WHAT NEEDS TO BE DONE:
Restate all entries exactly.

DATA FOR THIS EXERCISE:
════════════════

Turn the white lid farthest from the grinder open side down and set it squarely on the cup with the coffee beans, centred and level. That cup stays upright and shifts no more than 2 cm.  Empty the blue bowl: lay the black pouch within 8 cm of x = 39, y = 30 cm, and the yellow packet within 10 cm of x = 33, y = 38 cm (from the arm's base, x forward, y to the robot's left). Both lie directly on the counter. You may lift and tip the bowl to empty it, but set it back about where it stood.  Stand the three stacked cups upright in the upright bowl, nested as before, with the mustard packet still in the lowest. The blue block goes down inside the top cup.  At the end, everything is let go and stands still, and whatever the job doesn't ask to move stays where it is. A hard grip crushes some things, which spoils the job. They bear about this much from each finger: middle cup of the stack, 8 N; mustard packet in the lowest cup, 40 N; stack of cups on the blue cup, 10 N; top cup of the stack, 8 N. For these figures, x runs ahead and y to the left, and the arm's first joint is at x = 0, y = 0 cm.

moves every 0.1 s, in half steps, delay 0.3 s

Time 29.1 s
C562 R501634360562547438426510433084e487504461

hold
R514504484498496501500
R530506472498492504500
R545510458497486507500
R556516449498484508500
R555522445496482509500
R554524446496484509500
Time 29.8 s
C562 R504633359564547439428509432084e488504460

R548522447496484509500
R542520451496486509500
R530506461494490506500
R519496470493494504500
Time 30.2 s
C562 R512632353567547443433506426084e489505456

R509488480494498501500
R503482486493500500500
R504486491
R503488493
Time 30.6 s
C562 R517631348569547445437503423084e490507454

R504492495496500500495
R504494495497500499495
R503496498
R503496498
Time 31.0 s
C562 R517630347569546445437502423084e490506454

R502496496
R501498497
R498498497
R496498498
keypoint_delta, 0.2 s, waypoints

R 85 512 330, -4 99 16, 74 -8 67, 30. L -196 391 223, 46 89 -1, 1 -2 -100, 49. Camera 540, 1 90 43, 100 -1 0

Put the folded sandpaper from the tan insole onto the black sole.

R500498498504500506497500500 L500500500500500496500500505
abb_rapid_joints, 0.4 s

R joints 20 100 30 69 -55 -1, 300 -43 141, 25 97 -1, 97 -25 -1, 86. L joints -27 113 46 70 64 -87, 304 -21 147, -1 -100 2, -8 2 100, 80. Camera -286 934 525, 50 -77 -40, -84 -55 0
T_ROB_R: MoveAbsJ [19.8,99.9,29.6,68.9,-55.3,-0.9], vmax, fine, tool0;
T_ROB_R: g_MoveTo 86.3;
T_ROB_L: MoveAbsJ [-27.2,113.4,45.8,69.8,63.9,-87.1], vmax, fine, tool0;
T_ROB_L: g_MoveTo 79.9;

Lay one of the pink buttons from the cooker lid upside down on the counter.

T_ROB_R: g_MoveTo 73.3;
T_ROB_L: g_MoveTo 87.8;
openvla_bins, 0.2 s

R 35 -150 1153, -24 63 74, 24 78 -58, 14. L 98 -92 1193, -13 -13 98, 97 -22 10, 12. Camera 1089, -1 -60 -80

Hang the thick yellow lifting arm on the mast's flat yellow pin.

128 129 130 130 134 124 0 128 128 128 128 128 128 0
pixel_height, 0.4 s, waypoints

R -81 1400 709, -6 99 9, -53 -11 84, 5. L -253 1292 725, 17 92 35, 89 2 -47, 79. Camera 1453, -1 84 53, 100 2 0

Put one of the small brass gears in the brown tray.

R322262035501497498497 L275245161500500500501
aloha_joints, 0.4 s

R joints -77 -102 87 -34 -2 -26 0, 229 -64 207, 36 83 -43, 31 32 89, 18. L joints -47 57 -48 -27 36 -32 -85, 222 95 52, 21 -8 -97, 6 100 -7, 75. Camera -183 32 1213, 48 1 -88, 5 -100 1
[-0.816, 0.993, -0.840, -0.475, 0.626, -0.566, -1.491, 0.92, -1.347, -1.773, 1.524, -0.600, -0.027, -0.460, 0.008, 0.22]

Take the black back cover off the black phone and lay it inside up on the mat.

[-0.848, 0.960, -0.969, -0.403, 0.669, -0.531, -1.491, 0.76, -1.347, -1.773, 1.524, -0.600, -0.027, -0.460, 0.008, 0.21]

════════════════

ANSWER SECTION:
Turn the white lid farthest from the grinder open side down and set it squarely on the cup with the coffee beans, centred and level. That cup stays upright and shifts no more than 2 cm.  Empty the blue bowl: lay the black pouch within 8 cm of x = 39, y = 30 cm, and the yellow packet within 10 cm of x = 33, y = 38 cm (from the arm's base, x forward, y to the robot's left). Both lie directly on the counter. You may lift and tip the bowl to empty it, but set it back about where it stood.  Stand the three stacked cups upright in the upright bowl, nested as before, with the mustard packet still in the lowest. The blue block goes down inside the top cup.  At the end, everything is let go and stands still, and whatever the job doesn't ask to move stays where it is. A hard grip crushes some things, which spoils the job. They bear about this much from each finger: middle cup of the stack, 8 N; mustard packet in the lowest cup, 40 N; stack of cups on the blue cup, 10 N; top cup of the stack, 8 N. For these figures, x runs ahead and y to the left, and the arm's first joint is at x = 0, y = 0 cm.

moves every 0.1 s, in half steps, delay 0.3 s

Time 29.1 s
C562 R501634360562547438426510433084e487504461

hold
R514504484498496501500
R530506472498492504500
R545510458497486507500
R556516449498484508500
R555522445496482509500
R554524446496484509500
Time 29.8 s
C562 R504633359564547439428509432084e488504460

R548522447496484509500
R542520451496486509500
R530506461494490506500
R519496470493494504500
Time 30.2 s
C562 R512632353567547443433506426084e489505456

R509488480494498501500
R503482486493500500500
R504486491
R503488493
Time 30.6 s
C562 R517631348569547445437503423084e490507454

R504492495496500500495
R504494495497500499495
R503496498
R503496498
Time 31.0 s
C562 R517630347569546445437502423084e490506454

R502496496
R501498497
R498498497
R496498498
keypoint_delta, 0.2 s, waypoints

R 85 512 330, -4 99 16, 74 -8 67, 30. L -196 391 223, 46 89 -1, 1 -2 -100, 49. Camera 540, 1 90 43, 100 -1 0

Put the folded sandpaper from the tan insole onto the black sole.

R500498498504500506497500500 L500500500500500496500500505
abb_rapid_joints, 0.4 s

R joints 20 100 30 69 -55 -1, 300 -43 141, 25 97 -1, 97 -25 -1, 86. L joints -27 113 46 70 64 -87, 304 -21 147, -1 -100 2, -8 2 100, 80. Camera -286 934 525, 50 -77 -40, -84 -55 0
T_ROB_R: MoveAbsJ [19.8,99.9,29.6,68.9,-55.3,-0.9], vmax, fine, tool0;
T_ROB_R: g_MoveTo 86.3;
T_ROB_L: MoveAbsJ [-27.2,113.4,45.8,69.8,63.9,-87.1], vmax, fine, tool0;
T_ROB_L: g_MoveTo 79.9;

Lay one of the pink buttons from the cooker lid upside down on the counter.

T_ROB_R: g_MoveTo 73.3;
T_ROB_L: g_MoveTo 87.8;
openvla_bins, 0.2 s

R 35 -150 1153, -24 63 74, 24 78 -58, 14. L 98 -92 1193, -13 -13 98, 97 -22 10, 12. Camera 1089, -1 -60 -80

Hang the thick yellow lifting arm on the mast's flat yellow pin.

128 129 130 130 134 124 0 128 128 128 128 128 128 0
pixel_height, 0.4 s, waypoints

R -81 1400 709, -6 99 9, -53 -11 84, 5. L -253 1292 725, 17 92 35, 89 2 -47, 79. Camera 1453, -1 84 53, 100 2 0

Put one of the small brass gears in the brown tray.

R322262035501497498497 L275245161500500500501
aloha_joints, 0.4 s

R joints -77 -102 87 -34 -2 -26 0, 229 -64 207, 36 83 -43, 31 32 89, 18. L joints -47 57 -48 -27 36 -32 -85, 222 95 52, 21 -8 -97, 6 100 -7, 75. Camera -183 32 1213, 48 1 -88, 5 -100 1
[-0.816, 0.993, -0.840, -0.475, 0.626, -0.566, -1.491, 0.92, -1.347, -1.773, 1.524, -0.600, -0.027, -0.460, 0.008, 0.22]

Take the black back cover off the black phone and lay it inside up on the mat.

[-0.848, 0.960, -0.969, -0.403, 0.669, -0.531, -1.491, 0.76, -1.347, -1.773, 1.524, -0.600, -0.027, -0.460, 0.008, 0.21]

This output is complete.